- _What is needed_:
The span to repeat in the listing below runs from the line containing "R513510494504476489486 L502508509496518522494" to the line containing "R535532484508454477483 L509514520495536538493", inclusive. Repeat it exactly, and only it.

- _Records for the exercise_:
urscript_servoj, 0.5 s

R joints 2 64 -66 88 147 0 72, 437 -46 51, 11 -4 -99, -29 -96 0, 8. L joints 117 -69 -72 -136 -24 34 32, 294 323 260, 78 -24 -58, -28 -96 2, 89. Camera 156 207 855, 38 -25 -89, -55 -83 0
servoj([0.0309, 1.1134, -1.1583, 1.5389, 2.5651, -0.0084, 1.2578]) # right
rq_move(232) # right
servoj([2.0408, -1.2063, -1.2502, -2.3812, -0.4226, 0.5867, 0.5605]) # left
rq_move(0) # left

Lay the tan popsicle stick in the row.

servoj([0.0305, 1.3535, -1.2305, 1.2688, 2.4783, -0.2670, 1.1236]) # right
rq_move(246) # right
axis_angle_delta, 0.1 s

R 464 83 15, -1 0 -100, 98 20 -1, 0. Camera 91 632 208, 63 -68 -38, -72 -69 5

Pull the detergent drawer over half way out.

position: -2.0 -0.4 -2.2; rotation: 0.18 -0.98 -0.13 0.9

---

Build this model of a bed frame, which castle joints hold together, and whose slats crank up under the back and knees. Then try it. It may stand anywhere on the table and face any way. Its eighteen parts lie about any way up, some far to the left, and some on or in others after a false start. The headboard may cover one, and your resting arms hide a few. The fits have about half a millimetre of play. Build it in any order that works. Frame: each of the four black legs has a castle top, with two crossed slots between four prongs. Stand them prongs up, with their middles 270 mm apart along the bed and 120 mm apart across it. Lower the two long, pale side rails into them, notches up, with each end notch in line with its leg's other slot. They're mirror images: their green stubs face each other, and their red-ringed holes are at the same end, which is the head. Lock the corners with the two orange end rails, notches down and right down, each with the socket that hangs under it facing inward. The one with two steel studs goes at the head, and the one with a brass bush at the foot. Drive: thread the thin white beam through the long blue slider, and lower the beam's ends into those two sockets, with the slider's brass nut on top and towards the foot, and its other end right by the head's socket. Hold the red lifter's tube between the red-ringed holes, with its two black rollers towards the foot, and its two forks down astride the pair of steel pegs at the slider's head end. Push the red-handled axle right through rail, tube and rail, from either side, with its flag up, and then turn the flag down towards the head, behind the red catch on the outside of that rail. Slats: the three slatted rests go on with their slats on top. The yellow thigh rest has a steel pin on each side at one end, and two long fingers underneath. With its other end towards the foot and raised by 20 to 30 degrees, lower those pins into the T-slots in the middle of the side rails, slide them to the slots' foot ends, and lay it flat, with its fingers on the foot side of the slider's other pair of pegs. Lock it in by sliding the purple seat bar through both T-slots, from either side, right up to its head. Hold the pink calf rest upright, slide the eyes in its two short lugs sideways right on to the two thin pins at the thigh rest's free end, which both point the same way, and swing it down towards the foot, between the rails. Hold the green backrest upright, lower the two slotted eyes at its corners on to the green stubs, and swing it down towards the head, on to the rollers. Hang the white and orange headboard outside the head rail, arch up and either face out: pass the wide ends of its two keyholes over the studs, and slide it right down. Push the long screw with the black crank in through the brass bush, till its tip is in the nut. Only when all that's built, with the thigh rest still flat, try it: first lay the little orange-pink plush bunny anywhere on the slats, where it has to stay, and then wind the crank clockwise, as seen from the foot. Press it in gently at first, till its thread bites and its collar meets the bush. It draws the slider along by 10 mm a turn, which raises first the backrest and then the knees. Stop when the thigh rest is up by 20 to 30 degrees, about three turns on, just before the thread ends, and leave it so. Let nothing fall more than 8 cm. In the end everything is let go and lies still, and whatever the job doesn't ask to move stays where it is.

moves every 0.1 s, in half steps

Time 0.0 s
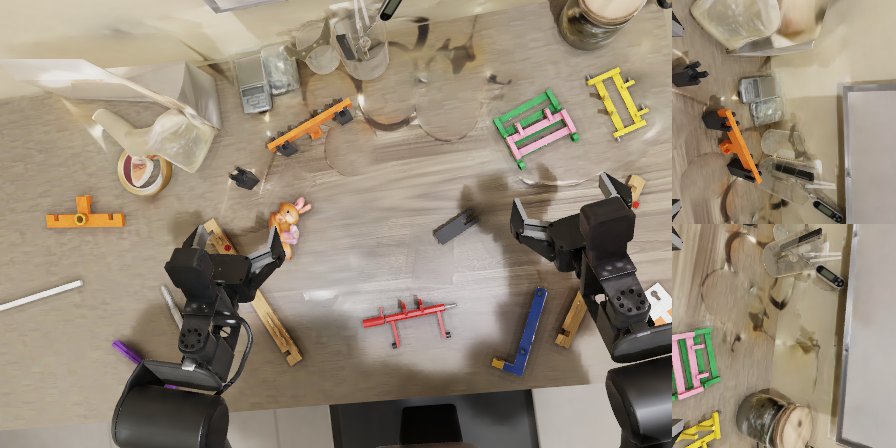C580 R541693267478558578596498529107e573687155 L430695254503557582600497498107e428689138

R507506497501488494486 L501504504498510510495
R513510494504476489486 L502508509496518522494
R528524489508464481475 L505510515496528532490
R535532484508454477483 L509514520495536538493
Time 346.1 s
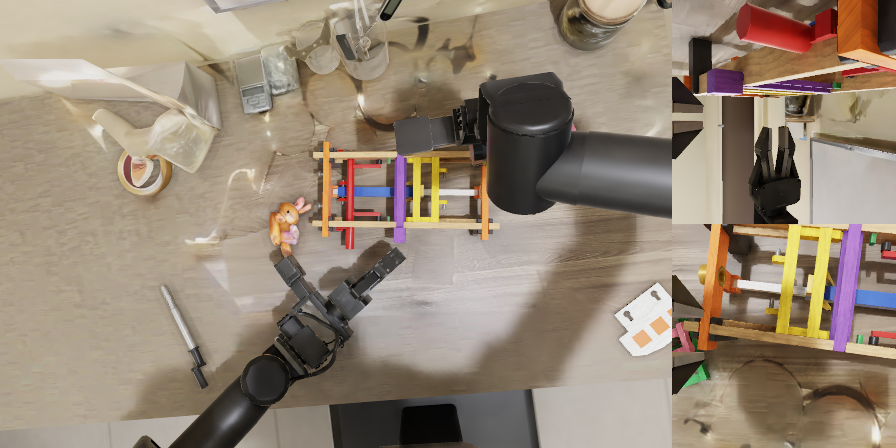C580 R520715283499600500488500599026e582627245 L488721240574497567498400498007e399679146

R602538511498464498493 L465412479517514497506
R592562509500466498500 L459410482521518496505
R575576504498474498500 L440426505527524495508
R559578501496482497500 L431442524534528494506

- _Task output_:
R513510494504476489486 L502508509496518522494
R528524489508464481475 L505510515496528532490
R535532484508454477483 L509514520495536538493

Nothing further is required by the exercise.